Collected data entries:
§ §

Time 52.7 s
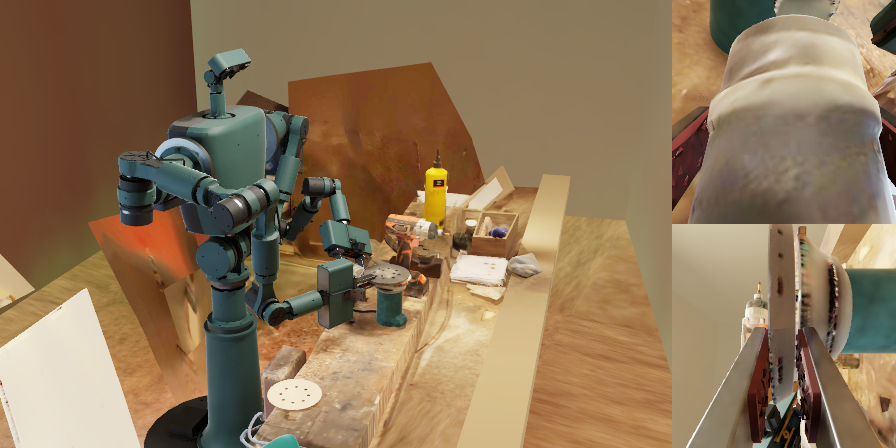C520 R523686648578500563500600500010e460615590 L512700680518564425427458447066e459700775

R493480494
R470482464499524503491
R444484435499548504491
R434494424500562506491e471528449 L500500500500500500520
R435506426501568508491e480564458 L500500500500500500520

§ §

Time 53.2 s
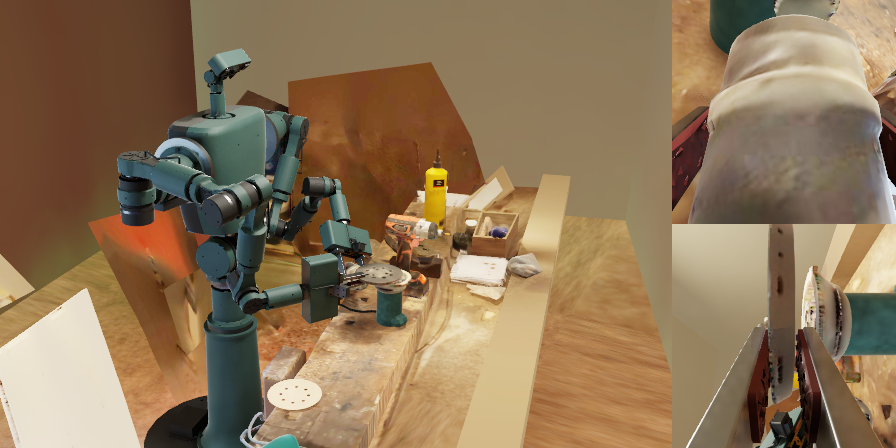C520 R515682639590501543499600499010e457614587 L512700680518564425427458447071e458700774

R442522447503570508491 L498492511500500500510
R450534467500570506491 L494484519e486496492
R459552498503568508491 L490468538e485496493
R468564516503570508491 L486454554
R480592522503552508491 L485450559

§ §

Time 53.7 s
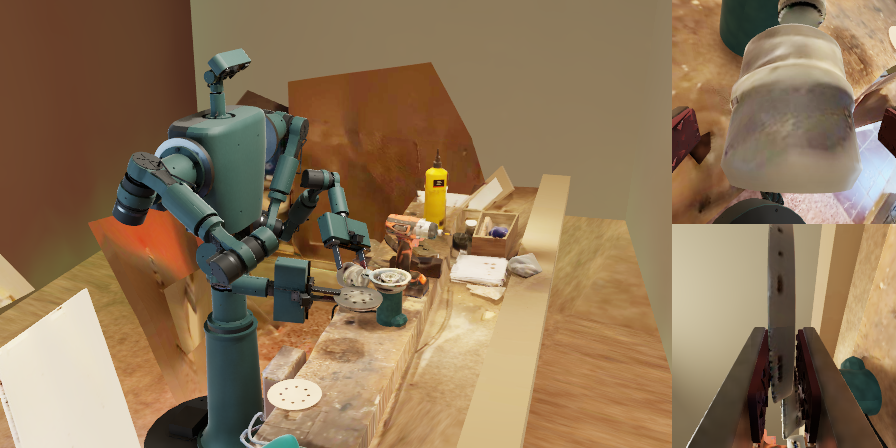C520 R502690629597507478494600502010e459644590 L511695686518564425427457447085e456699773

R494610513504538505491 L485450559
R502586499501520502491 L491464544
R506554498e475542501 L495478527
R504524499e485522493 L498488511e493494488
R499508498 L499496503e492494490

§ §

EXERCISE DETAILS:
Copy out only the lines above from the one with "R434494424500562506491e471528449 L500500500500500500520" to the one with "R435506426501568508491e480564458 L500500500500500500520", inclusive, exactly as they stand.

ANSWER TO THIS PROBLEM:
R434494424500562506491e471528449 L500500500500500500520
R435506426501568508491e480564458 L500500500500500500520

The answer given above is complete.